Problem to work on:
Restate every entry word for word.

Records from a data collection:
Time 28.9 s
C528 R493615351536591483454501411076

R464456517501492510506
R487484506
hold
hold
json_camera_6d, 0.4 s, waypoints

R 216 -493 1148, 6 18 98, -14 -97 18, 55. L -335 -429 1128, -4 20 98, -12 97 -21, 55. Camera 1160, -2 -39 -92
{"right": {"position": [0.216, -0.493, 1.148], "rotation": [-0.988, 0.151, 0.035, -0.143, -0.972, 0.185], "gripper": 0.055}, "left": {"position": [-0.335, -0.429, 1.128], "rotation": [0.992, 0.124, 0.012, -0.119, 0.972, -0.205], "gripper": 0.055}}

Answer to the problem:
Time 28.9 s
C528 R493615351536591483454501411076

R464456517501492510506
R487484506
hold
hold
json_camera_6d, 0.4 s, waypoints

R 216 -493 1148, 6 18 98, -14 -97 18, 55. L -335 -429 1128, -4 20 98, -12 97 -21, 55. Camera 1160, -2 -39 -92
{"right": {"position": [0.216, -0.493, 1.148], "rotation": [-0.988, 0.151, 0.035, -0.143, -0.972, 0.185], "gripper": 0.055}, "left": {"position": [-0.335, -0.429, 1.128], "rotation": [0.992, 0.124, 0.012, -0.119, 0.972, -0.205], "gripper": 0.055}}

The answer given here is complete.